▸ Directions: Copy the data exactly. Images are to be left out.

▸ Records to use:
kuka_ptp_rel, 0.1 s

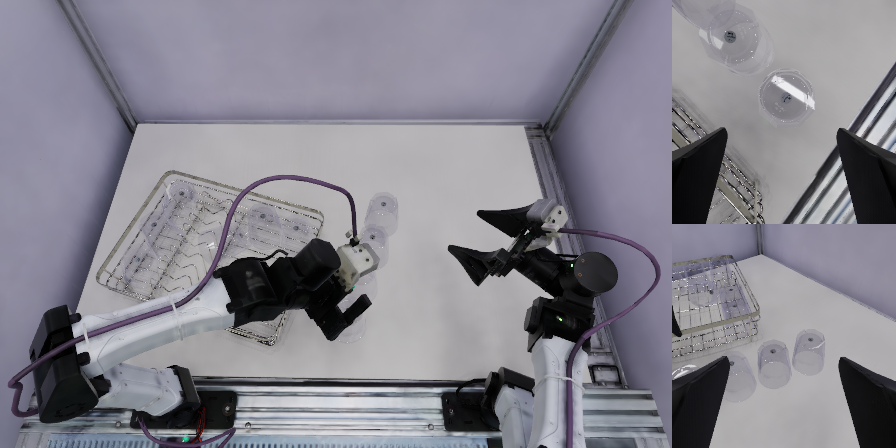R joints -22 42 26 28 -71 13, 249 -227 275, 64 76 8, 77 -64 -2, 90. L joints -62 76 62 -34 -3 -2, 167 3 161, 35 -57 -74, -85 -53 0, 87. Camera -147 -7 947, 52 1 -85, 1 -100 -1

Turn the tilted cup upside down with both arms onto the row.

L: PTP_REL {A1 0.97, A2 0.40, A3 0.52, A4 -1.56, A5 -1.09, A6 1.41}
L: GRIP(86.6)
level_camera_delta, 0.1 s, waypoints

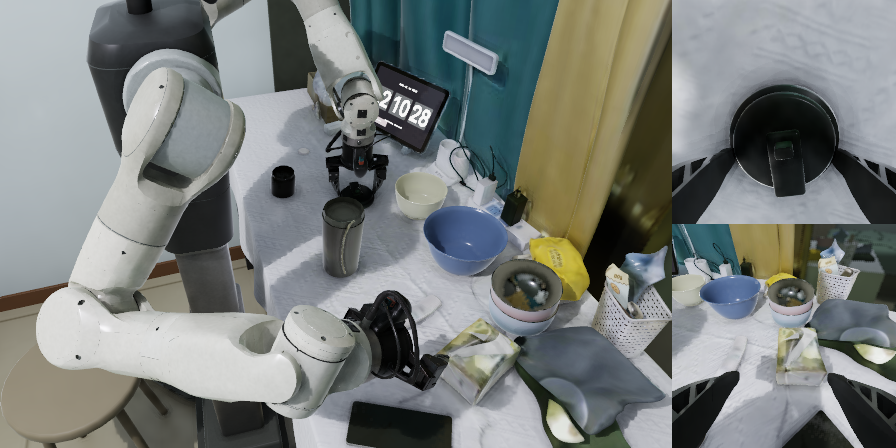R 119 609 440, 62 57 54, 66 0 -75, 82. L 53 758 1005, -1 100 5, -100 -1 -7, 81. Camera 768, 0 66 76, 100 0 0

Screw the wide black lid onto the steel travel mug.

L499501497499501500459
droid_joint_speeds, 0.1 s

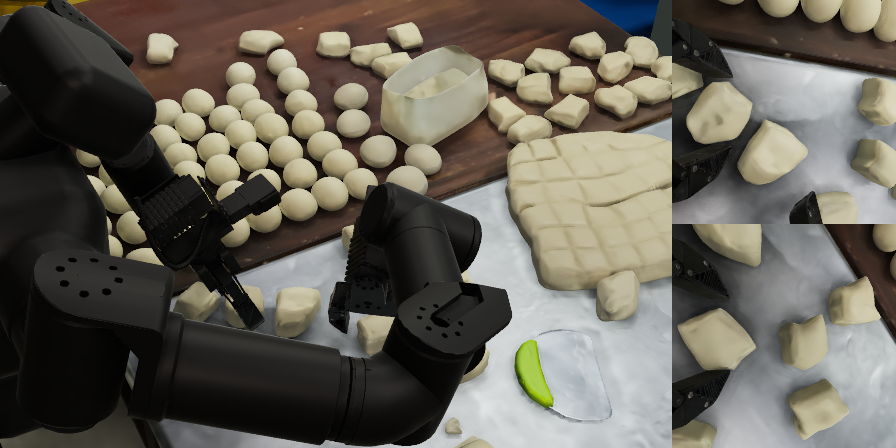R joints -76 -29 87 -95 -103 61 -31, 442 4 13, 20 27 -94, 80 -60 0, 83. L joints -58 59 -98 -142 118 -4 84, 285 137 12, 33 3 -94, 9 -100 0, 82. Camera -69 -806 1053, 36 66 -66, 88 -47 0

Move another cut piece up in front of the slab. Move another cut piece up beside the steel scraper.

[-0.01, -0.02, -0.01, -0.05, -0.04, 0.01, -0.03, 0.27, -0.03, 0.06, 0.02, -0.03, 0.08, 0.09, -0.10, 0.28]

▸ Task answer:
kuka_ptp_rel, 0.1 s

R joints -22 42 26 28 -71 13, 249 -227 275, 64 76 8, 77 -64 -2, 90. L joints -62 76 62 -34 -3 -2, 167 3 161, 35 -57 -74, -85 -53 0, 87. Camera -147 -7 947, 52 1 -85, 1 -100 -1

Turn the tilted cup upside down with both arms onto the row.

L: PTP_REL {A1 0.97, A2 0.40, A3 0.52, A4 -1.56, A5 -1.09, A6 1.41}
L: GRIP(86.6)
level_camera_delta, 0.1 s, waypoints

R 119 609 440, 62 57 54, 66 0 -75, 82. L 53 758 1005, -1 100 5, -100 -1 -7, 81. Camera 768, 0 66 76, 100 0 0

Screw the wide black lid onto the steel travel mug.

L499501497499501500459
droid_joint_speeds, 0.1 s

R joints -76 -29 87 -95 -103 61 -31, 442 4 13, 20 27 -94, 80 -60 0, 83. L joints -58 59 -98 -142 118 -4 84, 285 137 12, 33 3 -94, 9 -100 0, 82. Camera -69 -806 1053, 36 66 -66, 88 -47 0

Move another cut piece up in front of the slab. Move another cut piece up beside the steel scraper.

[-0.01, -0.02, -0.01, -0.05, -0.04, 0.01, -0.03, 0.27, -0.03, 0.06, 0.02, -0.03, 0.08, 0.09, -0.10, 0.28]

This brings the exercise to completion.